BACKGROUND: Electronic medical records are a vast and valuable source of information, useful for tasks such as estimating disease prevalence. However, in routine primary care, much of this information is in free-text format rather than in a structured form and, therefore, not readily amenable to analysis. Manual coding of this textual data is both time-consuming and resource-intensive, making it impractical for large datasets. Although powerful open-source language models offer new opportunities for automated coding, their use on short heterogeneous primary care notes, particularly in German-language settings, remains insufficiently studied.

OBJECTIVE: By providing hands-on guidance for applied health researchers, this study aims to demonstrate the effective and accurate automatic classification of free-text notes using a language model fine-tuned for automated International Statistical Classification of Diseases, Tenth Revision (ICD-10) coding.

METHODS: Building on the extensive Family Medicine Research Using Electronic Medical Records (FIRE) routine database from the Institute of Primary Care at the University Hospital Zurich and the University of Zurich, we trained a large language model-based multilabel classifier on a dataset of 38,728 free-text notes, which had been manually categorized into 47 classes using specific ICD-10 codes and code ranges or nondiagnostic/ad hoc labels (eg, “unclear diagnosis,” “status post”). We stratified the labeled data into training (70%), validation (15%), and posttraining test (15%) sets, ensuring similar label distributions across these sets. Using the Transformers Python library, we trained the model over 10 epochs and evaluated it on the posttraining test dataset.
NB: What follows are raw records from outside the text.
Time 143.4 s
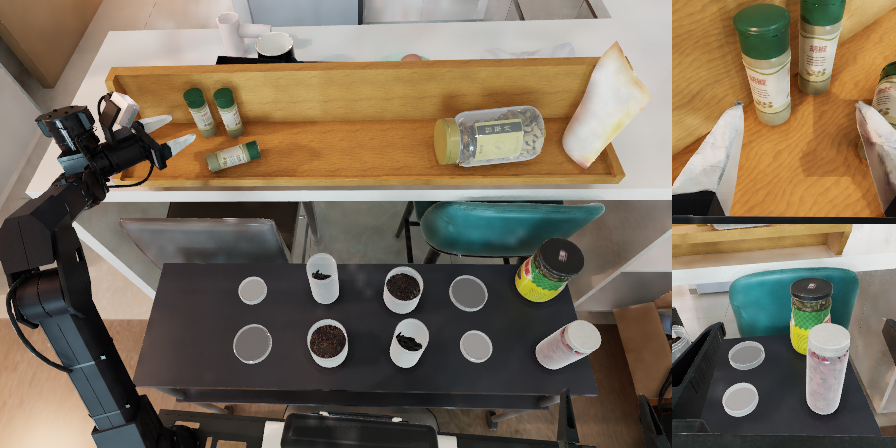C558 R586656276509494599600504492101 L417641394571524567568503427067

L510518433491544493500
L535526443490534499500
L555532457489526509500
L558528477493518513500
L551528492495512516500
RESULTS: Across 48 classes, the FIRE classifier achieved strong performance on the held-out posttraining set, with F1-scores of 0.85 (micro, overall across all predictions), 0.86 (macro, mean of per-class scores treating classes equally), and 0.84 (weighted, per-class scores weighted by class frequency).

CONCLUSIONS: This study demonstrates steps for training open-source large language models and highlights the potential to streamline and scale the extraction of diagnostic information for practical applications. Our model can be robustly deployed, for example, for prescreening and labeling of free-text information, thus potentially reducing the burden of repetitive and error-prone manual handling.